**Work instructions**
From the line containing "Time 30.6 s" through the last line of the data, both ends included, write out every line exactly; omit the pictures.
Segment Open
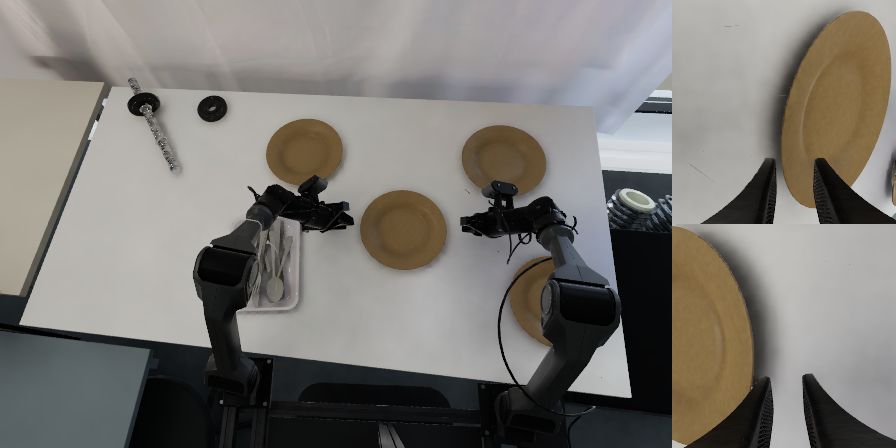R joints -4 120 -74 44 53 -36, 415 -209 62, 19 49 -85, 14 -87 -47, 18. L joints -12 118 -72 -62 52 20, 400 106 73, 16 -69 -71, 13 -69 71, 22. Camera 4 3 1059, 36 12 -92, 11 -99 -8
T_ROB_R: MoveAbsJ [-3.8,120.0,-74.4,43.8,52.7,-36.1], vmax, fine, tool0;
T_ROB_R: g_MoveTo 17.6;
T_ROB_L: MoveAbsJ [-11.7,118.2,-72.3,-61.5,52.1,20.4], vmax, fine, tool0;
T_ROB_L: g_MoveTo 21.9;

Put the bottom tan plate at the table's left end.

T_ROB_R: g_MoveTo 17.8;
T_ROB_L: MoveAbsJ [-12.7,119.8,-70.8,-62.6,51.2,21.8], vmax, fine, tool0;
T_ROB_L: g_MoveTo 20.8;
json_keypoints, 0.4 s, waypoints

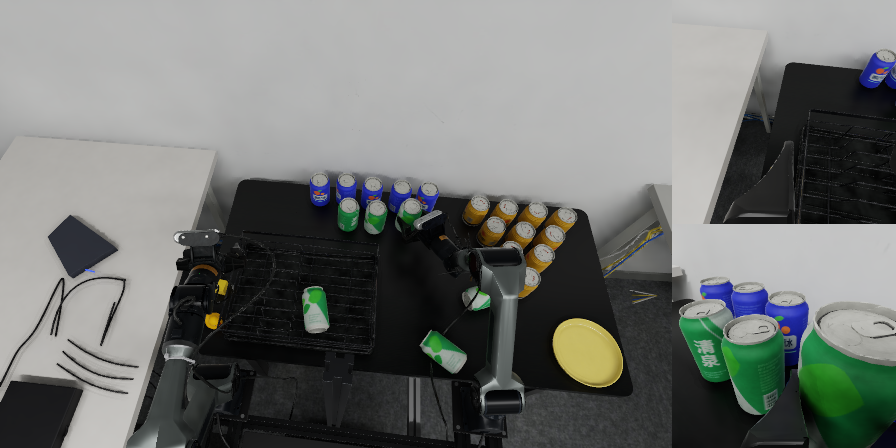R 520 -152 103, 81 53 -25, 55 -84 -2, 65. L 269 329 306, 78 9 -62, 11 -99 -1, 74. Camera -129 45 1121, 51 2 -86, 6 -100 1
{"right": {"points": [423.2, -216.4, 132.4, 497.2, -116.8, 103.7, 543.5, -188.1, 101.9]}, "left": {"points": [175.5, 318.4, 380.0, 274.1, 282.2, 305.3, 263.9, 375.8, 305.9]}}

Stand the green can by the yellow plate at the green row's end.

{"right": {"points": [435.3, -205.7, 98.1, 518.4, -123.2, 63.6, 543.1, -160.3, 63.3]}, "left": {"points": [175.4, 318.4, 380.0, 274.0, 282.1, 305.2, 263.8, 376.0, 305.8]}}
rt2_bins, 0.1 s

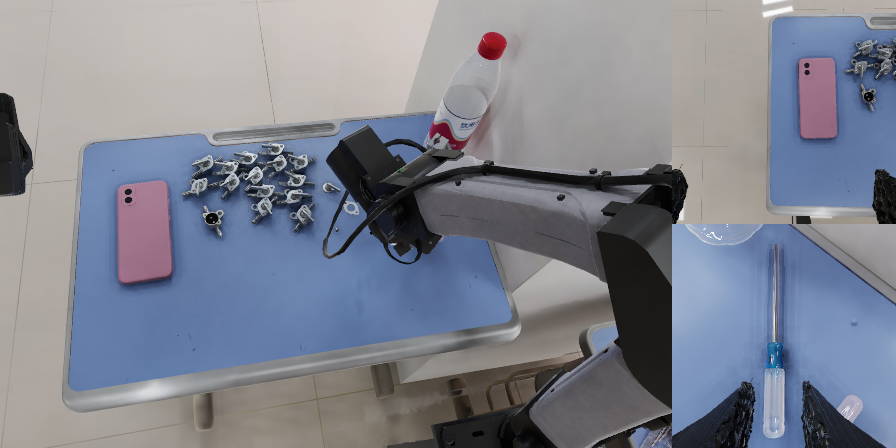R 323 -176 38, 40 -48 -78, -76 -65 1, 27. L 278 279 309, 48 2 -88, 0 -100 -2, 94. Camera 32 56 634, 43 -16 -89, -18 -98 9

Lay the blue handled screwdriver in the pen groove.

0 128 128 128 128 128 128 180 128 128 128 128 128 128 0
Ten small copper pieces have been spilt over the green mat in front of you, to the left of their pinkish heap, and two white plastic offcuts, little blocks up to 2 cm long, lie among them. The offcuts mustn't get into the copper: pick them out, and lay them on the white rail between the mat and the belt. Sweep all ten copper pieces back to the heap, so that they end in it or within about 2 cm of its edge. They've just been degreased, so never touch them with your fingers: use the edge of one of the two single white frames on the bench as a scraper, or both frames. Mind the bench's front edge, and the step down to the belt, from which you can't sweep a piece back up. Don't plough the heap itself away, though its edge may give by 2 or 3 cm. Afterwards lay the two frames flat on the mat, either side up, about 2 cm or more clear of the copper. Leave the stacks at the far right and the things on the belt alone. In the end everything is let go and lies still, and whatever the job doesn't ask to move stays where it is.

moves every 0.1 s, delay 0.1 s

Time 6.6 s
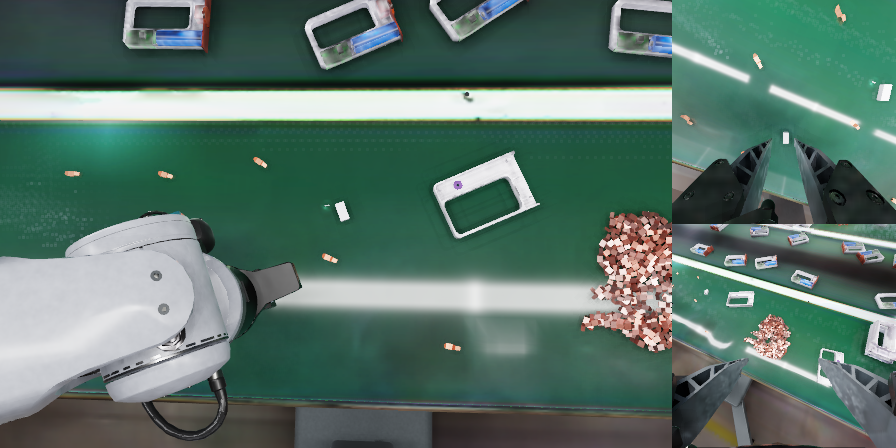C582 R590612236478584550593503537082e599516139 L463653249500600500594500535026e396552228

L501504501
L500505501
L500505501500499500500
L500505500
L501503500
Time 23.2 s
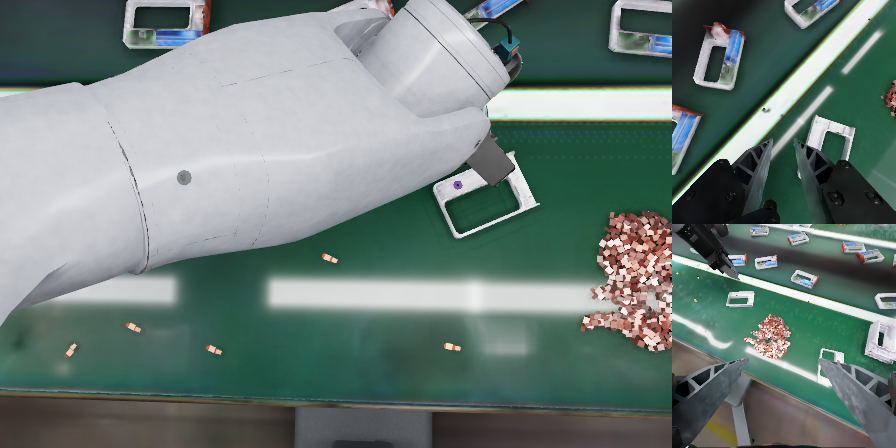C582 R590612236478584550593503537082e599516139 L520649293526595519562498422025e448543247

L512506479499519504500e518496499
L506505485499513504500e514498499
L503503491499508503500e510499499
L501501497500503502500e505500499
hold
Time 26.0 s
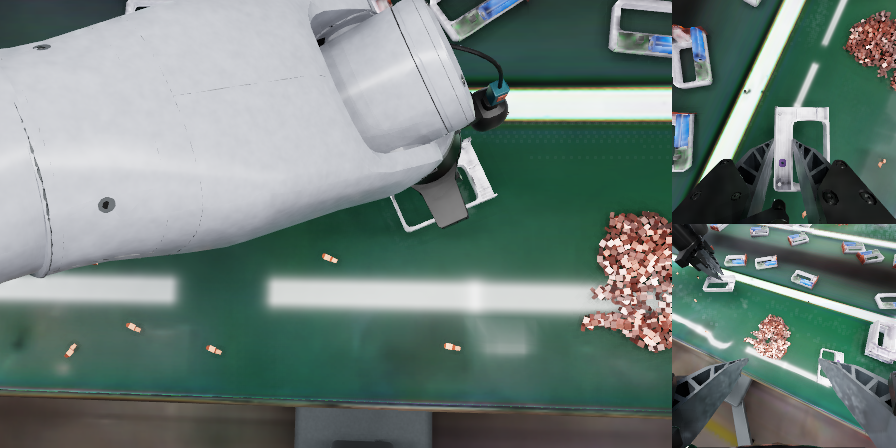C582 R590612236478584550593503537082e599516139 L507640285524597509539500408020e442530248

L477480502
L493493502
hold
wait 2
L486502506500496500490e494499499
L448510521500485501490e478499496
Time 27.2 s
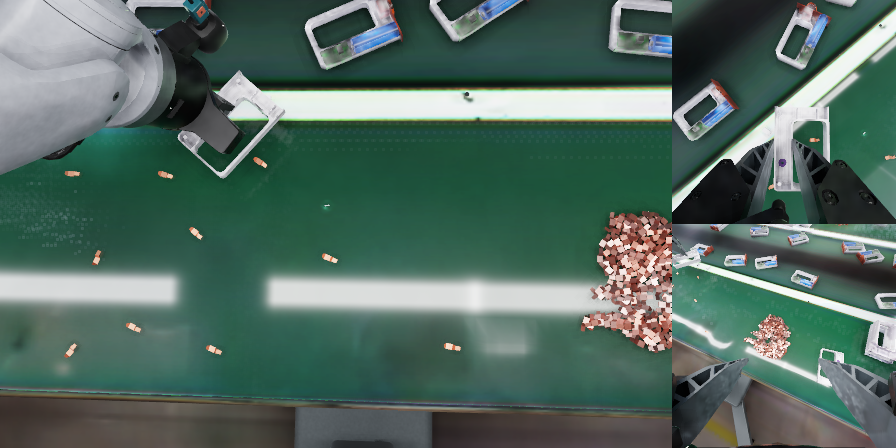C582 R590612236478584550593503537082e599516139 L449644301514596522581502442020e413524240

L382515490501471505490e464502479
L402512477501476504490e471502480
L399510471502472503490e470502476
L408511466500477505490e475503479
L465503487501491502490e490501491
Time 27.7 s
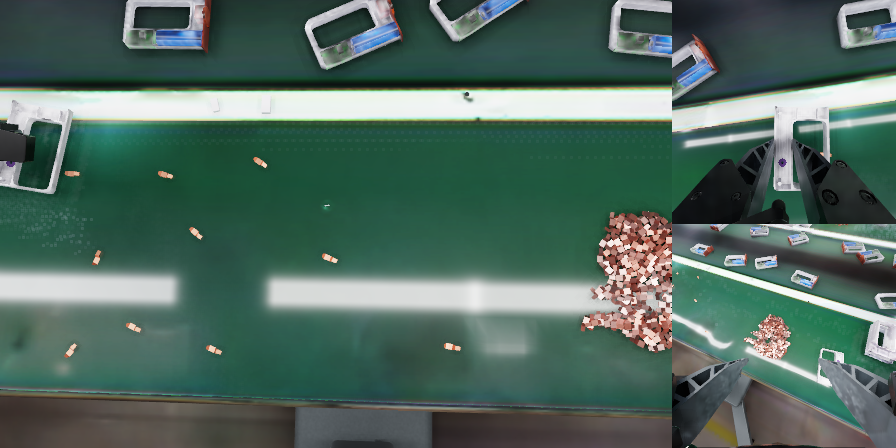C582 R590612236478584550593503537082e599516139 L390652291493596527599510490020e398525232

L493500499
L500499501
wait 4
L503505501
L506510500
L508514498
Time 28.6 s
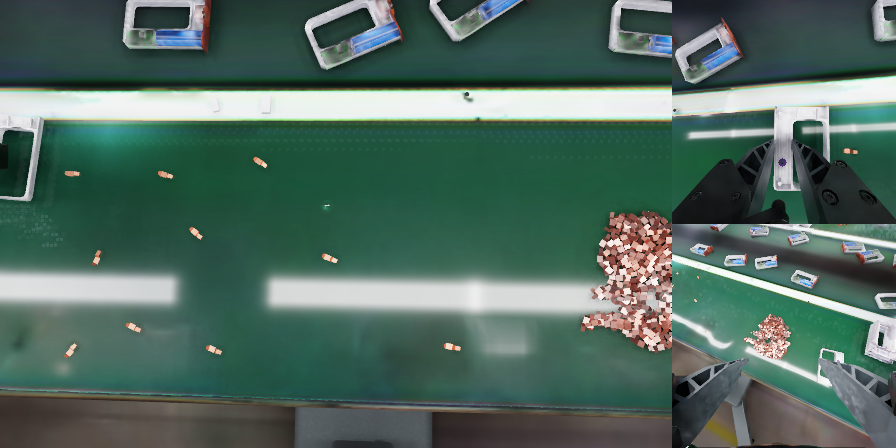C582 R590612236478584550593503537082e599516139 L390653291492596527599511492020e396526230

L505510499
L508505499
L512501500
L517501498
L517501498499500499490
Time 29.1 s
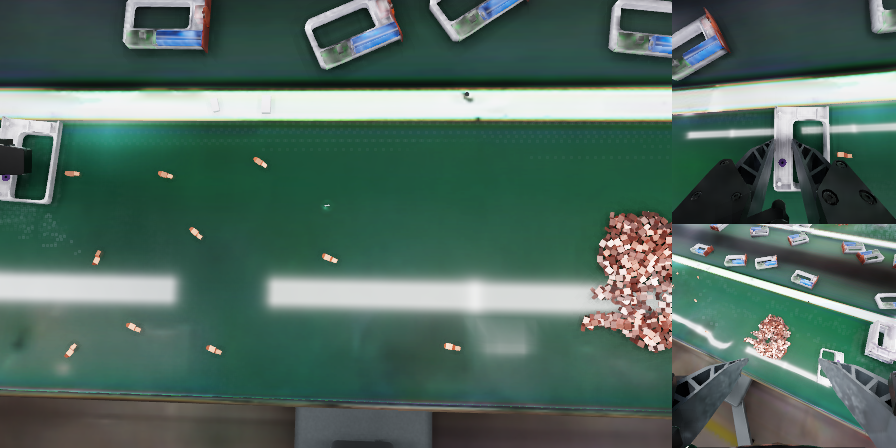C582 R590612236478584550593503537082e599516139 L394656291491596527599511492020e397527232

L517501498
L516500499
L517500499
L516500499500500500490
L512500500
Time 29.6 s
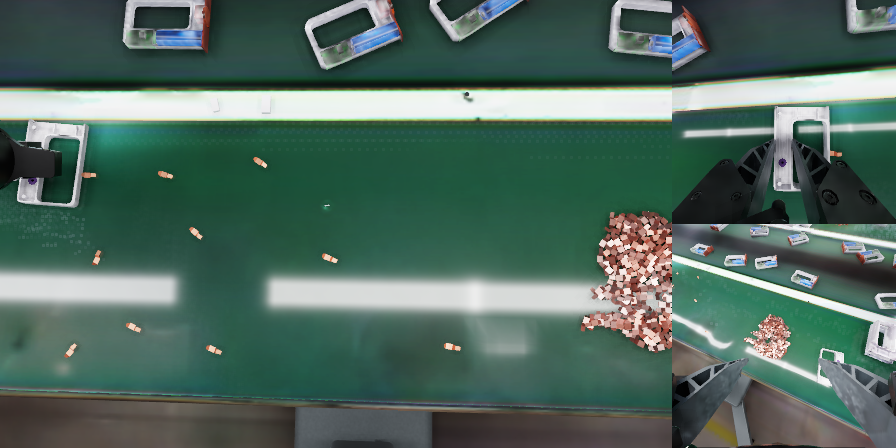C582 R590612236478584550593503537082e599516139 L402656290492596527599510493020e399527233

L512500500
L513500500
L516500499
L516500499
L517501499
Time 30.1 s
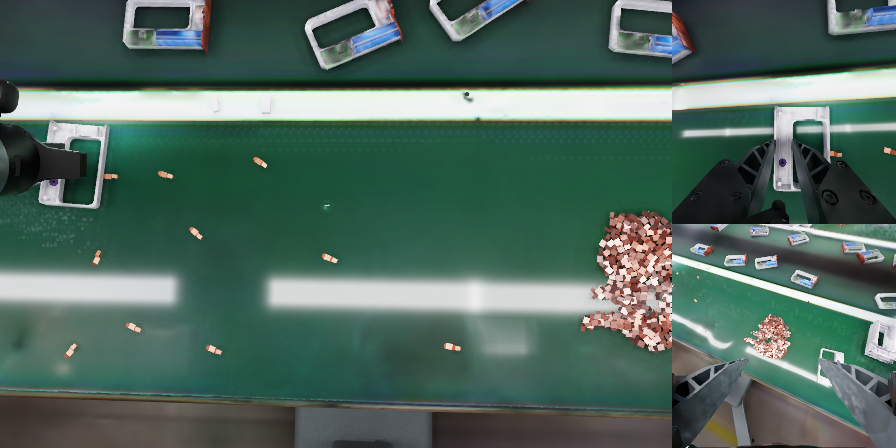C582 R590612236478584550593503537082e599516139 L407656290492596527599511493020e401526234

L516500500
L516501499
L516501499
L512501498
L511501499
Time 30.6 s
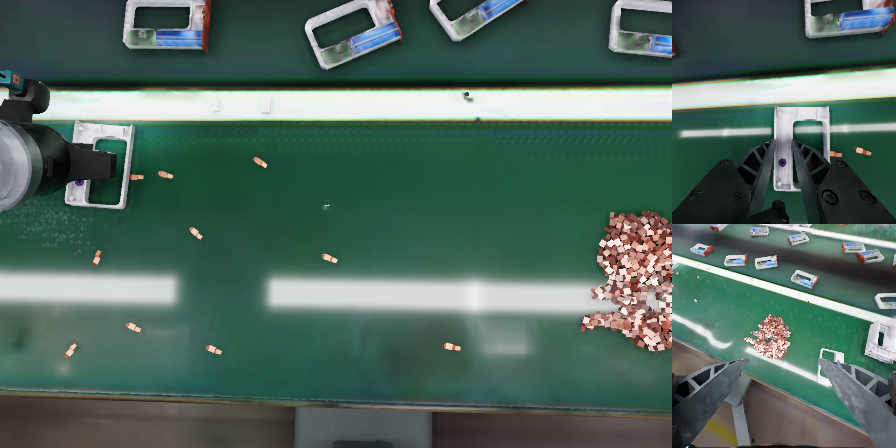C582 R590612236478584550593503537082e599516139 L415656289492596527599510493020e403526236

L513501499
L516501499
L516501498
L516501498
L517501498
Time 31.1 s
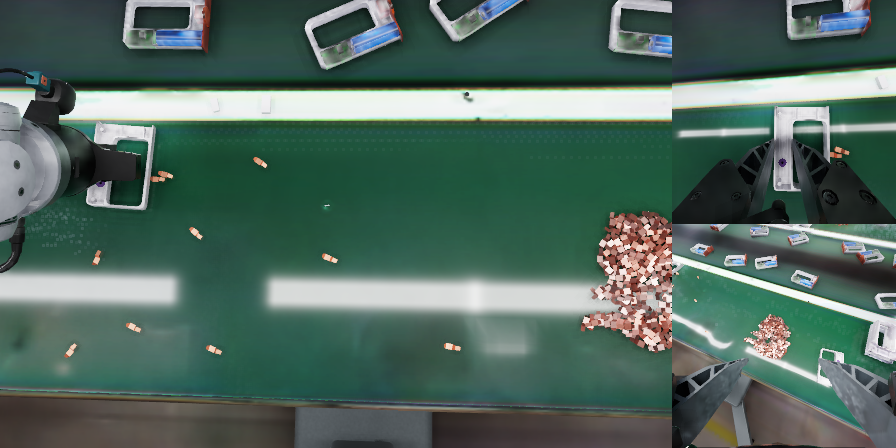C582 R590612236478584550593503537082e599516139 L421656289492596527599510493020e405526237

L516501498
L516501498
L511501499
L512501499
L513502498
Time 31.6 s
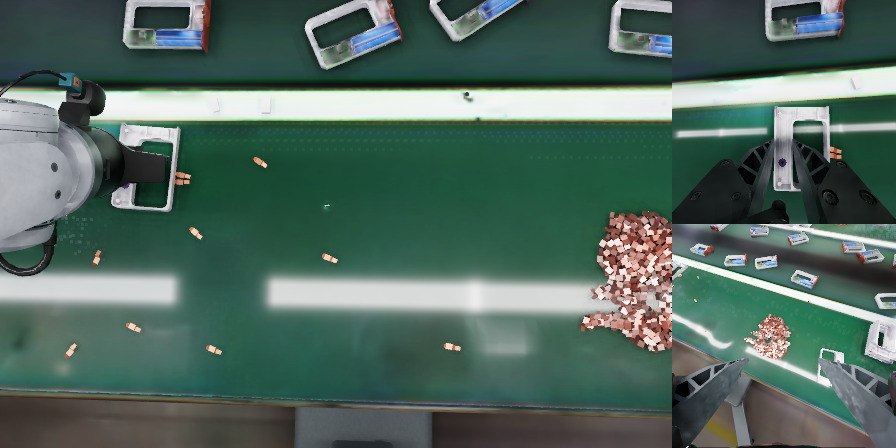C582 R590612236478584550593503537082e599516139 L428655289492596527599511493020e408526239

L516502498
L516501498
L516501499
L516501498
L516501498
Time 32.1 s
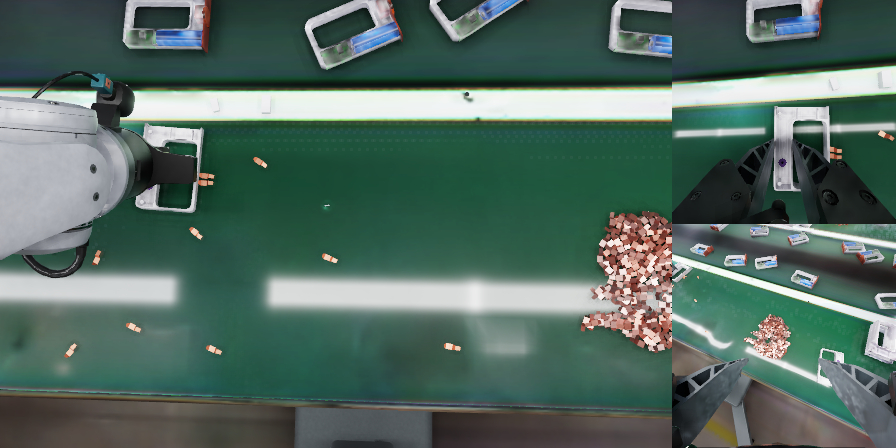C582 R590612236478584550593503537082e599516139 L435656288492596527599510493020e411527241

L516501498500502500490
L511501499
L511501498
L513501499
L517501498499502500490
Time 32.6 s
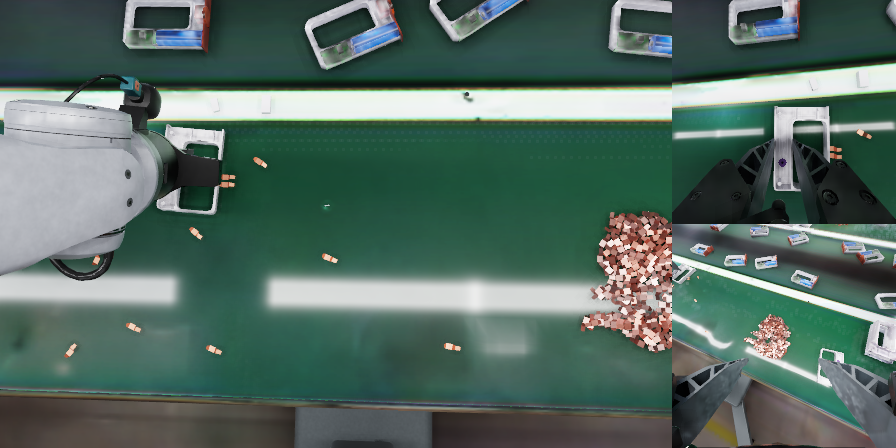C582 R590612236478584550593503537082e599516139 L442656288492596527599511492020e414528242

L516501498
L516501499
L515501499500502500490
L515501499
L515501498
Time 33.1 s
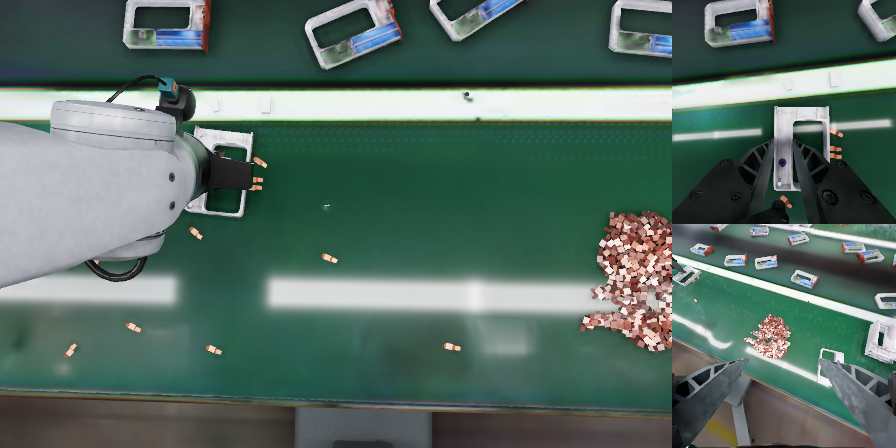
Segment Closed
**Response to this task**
Time 30.6 s
C582 R590612236478584550593503537082e599516139 L415656289492596527599510493020e403526236

L513501499
L516501499
L516501498
L516501498
L517501498
Time 31.1 s
C582 R590612236478584550593503537082e599516139 L421656289492596527599510493020e405526237

L516501498
L516501498
L511501499
L512501499
L513502498
Time 31.6 s
C582 R590612236478584550593503537082e599516139 L428655289492596527599511493020e408526239

L516502498
L516501498
L516501499
L516501498
L516501498
Time 32.1 s
C582 R590612236478584550593503537082e599516139 L435656288492596527599510493020e411527241

L516501498500502500490
L511501499
L511501498
L513501499
L517501498499502500490
Time 32.6 s
C582 R590612236478584550593503537082e599516139 L442656288492596527599511492020e414528242

L516501498
L516501499
L515501499500502500490
L515501499
L515501498
Time 33.1 s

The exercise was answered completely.